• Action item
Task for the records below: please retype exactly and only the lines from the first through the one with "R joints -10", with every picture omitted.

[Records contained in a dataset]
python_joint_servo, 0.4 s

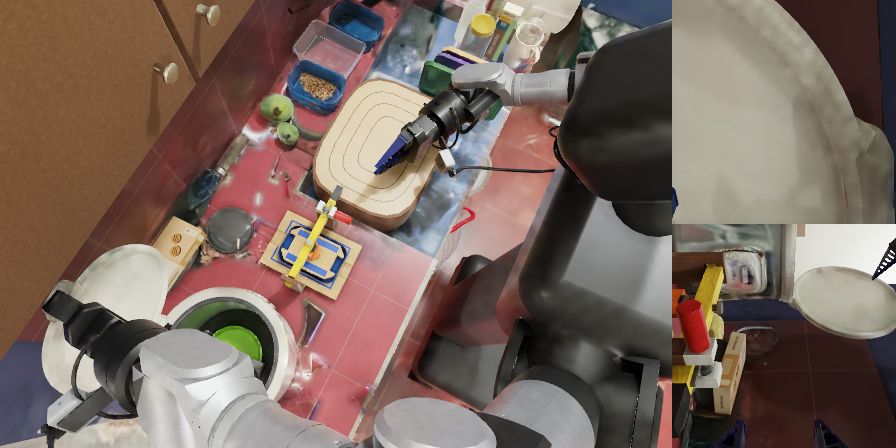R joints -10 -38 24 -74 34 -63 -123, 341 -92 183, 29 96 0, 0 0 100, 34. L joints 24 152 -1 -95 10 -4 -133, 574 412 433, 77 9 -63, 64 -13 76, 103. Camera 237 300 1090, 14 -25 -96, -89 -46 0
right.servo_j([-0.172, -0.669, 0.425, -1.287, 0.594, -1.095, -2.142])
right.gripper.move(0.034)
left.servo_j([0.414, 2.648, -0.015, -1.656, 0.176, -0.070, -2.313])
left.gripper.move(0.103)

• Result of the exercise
python_joint_servo, 0.4 s

R joints -10 -38 24 -74 34 -63 -123, 341 -92 183, 29 96 0, 0 0 100, 34. L joints 24 152 -1 -95 10 -4 -133, 574 412 433, 77 9 -63, 64 -13 76, 103. Camera 237 300 1090, 14 -25 -96, -89 -46 0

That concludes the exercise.